Quale futuro per i paesi più poveri?

Emilia Romagna - Una sfida durissima volta a dare alfabetizzazione, formazione, assistenza sanitaria a chi è costretto a fuggire dalla fame e dalla guerra

Marani Paola Giovedi, 26/04/2012 - Articolo pubblicato nel mensile NoiDonne di Aprile 2012

Ciascuno di noi ha avuto opportunità diverse per toccare con mano la povertà estrema che colpisce ancora tanta parte del mondo. Da una parte ci siamo purtroppo abituati alla straziante normalità dei barconi della morte che hanno trasformato quello specchio d’acqua che si affaccia alla nostra costa meridionale in un cimitero di disperati senza volto. Dall’altra vediamo da vicino la fatica di chi, arrivato nella nostra terra con la speranza di una vita migliore, si ritrova a fare i conti con le difficoltà sempre crescenti nel mantenere un lavoro, trovare una casa con un affitto sostenibile, garantire ai propri figli un percorso scolastico e di vita che rispetti aspirazioni e attitudini.

Non aiuta questa riflessione la grave situazione di crisi con cui tanti di noi si misurano quotidianamente, anzi si creano distanze sempre maggiori e paure di vedere minacciati quei diritti oggi difficilmente esigibili dagli stessi cittadini italiani. Spesso perciò non riusciamo nemmeno a chiederci quanto la distanza e la solitudine che noi avvertiamo sia enormemente ampliata per chi tenta di ricominciare una vita in un paese dove non ritrova le sue radici, la sua cultura, le sue tradizioni e i suoi modelli.

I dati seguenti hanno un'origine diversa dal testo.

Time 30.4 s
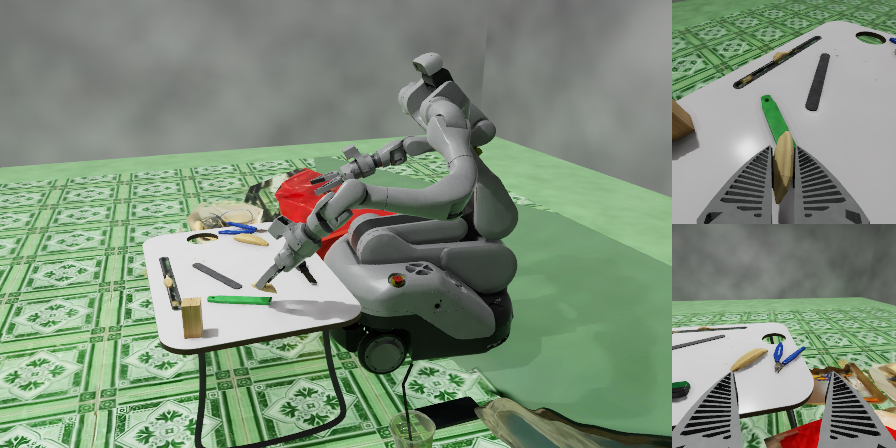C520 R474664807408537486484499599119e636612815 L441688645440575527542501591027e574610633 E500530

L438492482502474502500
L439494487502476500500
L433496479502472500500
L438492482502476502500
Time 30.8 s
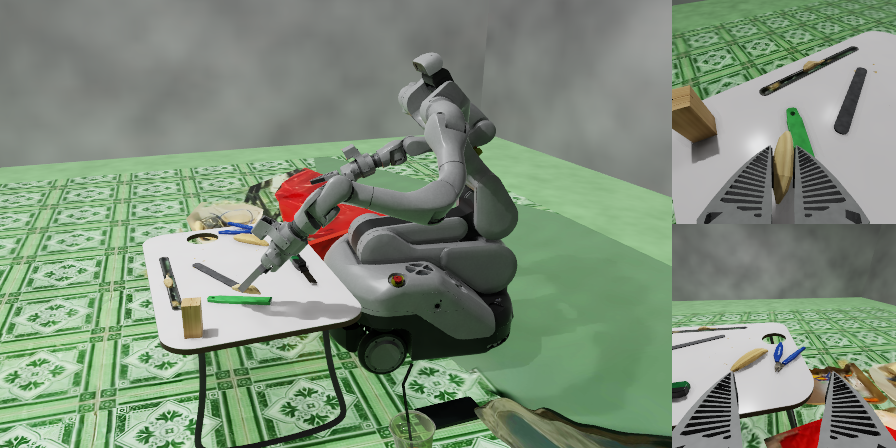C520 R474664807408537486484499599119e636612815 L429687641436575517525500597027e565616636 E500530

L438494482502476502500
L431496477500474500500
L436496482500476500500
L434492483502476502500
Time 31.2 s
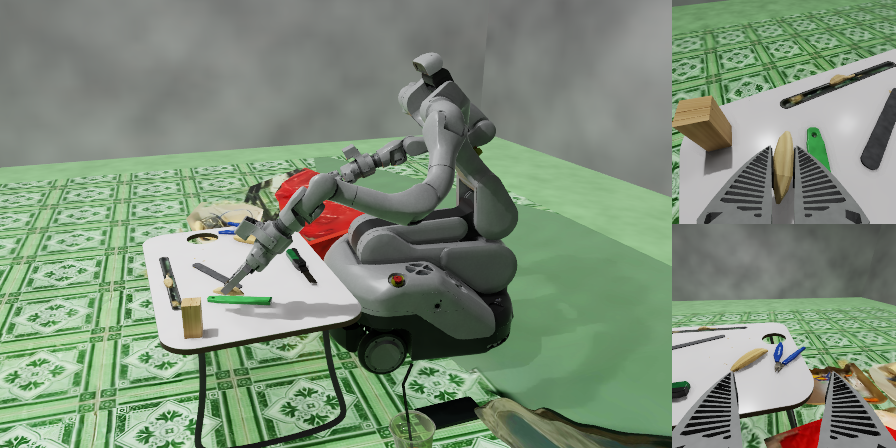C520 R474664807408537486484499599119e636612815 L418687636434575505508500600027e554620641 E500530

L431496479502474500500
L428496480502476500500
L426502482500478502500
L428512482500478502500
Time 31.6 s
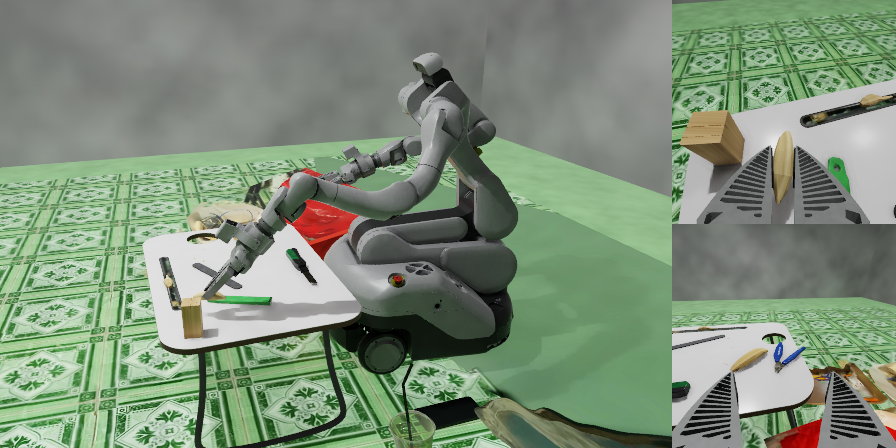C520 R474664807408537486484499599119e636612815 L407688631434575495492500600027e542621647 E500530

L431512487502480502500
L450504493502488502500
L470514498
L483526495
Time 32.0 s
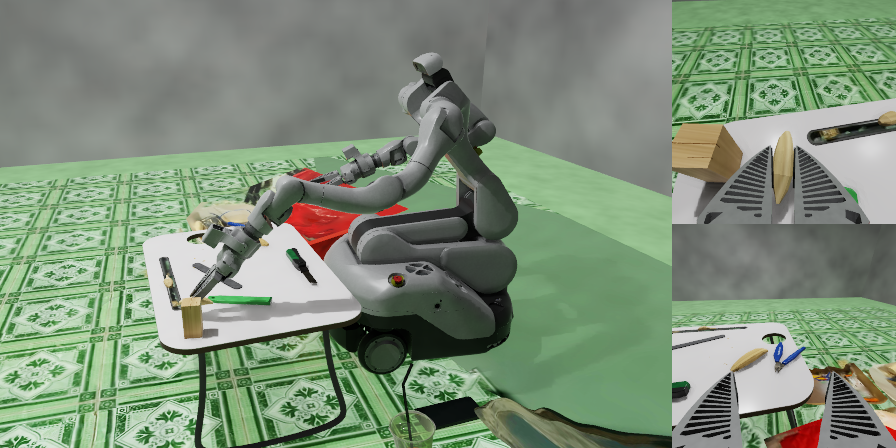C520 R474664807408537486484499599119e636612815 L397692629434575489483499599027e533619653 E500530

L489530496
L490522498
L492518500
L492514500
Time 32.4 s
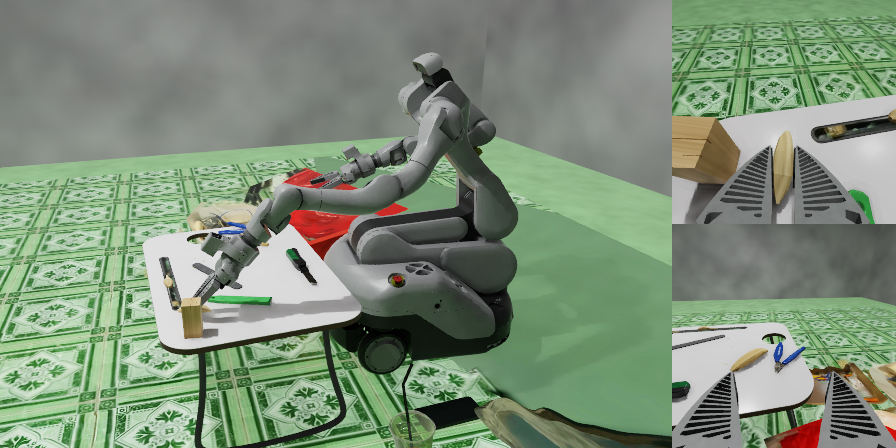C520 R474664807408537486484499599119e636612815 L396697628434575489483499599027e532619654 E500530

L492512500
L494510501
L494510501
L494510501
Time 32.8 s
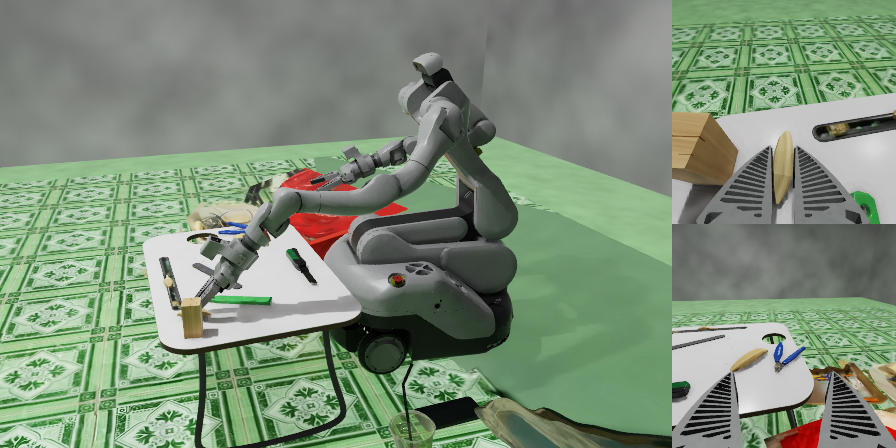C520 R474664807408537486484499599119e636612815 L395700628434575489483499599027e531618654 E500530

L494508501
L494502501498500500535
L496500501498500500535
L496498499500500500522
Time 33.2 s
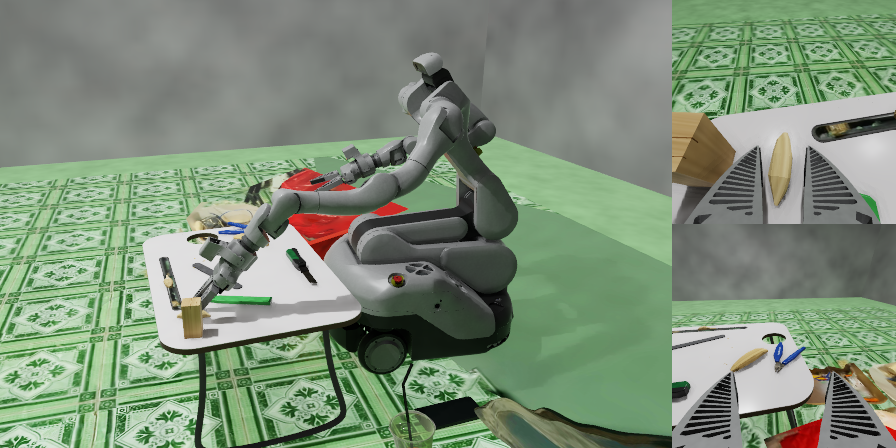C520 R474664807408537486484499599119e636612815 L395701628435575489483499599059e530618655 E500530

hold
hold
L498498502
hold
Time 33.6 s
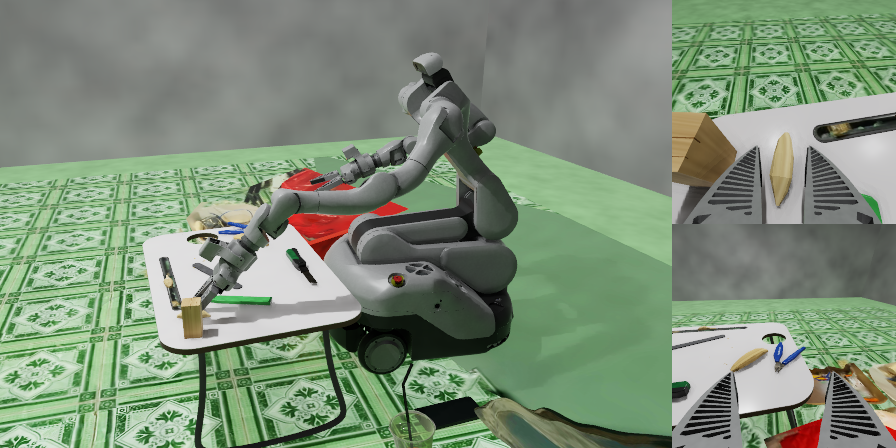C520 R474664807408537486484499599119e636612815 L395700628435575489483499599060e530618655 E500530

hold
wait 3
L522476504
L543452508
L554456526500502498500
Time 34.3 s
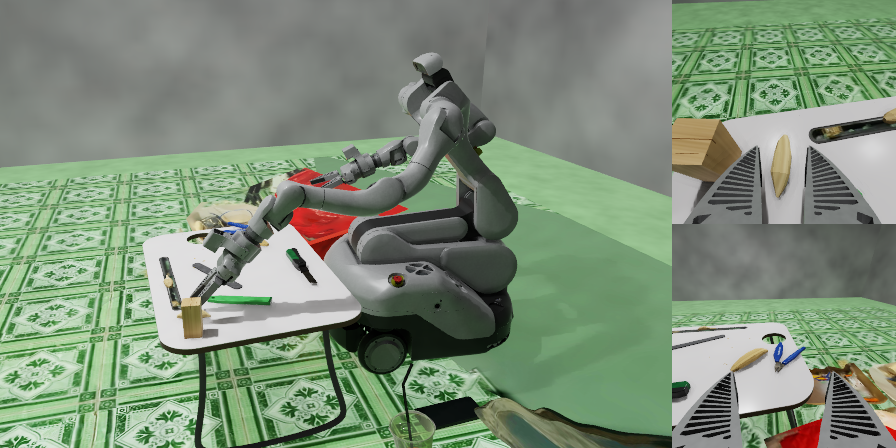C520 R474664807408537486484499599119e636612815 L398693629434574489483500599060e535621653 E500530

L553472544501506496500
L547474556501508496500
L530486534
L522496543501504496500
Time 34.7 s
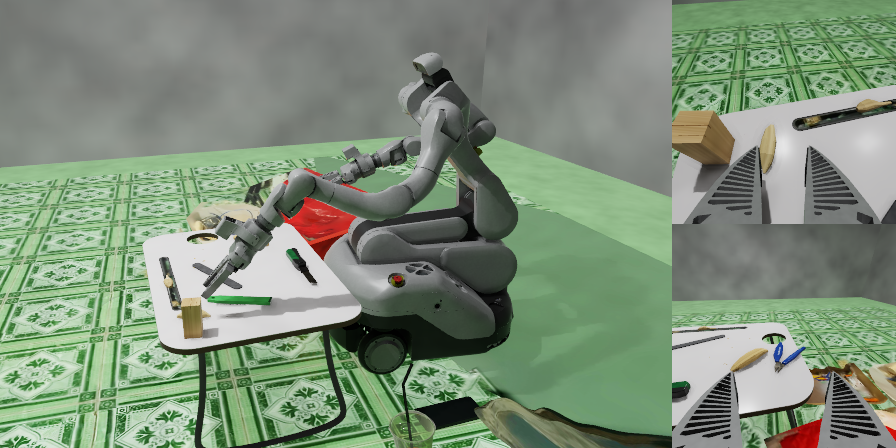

Ho avuto l’occasione di riflettere su questi temi visitando in Madagascar due missioni gestite dalle suore dell’Ordine delle Ancelle della Visitazione, che avevo già conosciuto nel mio territorio. L’opera straordinaria che volontari laici e religiosi svolgono in tanti paesi soprattutto dell’Africa è ben di più di una missione umanitaria e caritatevole. Portata avanti spesso nella solitudine, è una sfida durissima volta a dare alfabetizzazione, formazione, assistenza sanitaria a chi è costretto a fuggire dalla fame e dalla guerra, vale a dire i primi aiuti e strumenti che servono alle popolazioni più povere per prendere in mano il loro destino e costruire nell’autodeterminazione il proprio futuro. Questa prospettiva è l’unica possibile per contrastare gli effetti di una globalizzazione che non aumenta i diritti di tutti, ma accentua disuguaglianze ed apre nuovi fenomeni di colonizzazione attraverso il saccheggio delle materie prime ad opera delle nuove potenze straniere.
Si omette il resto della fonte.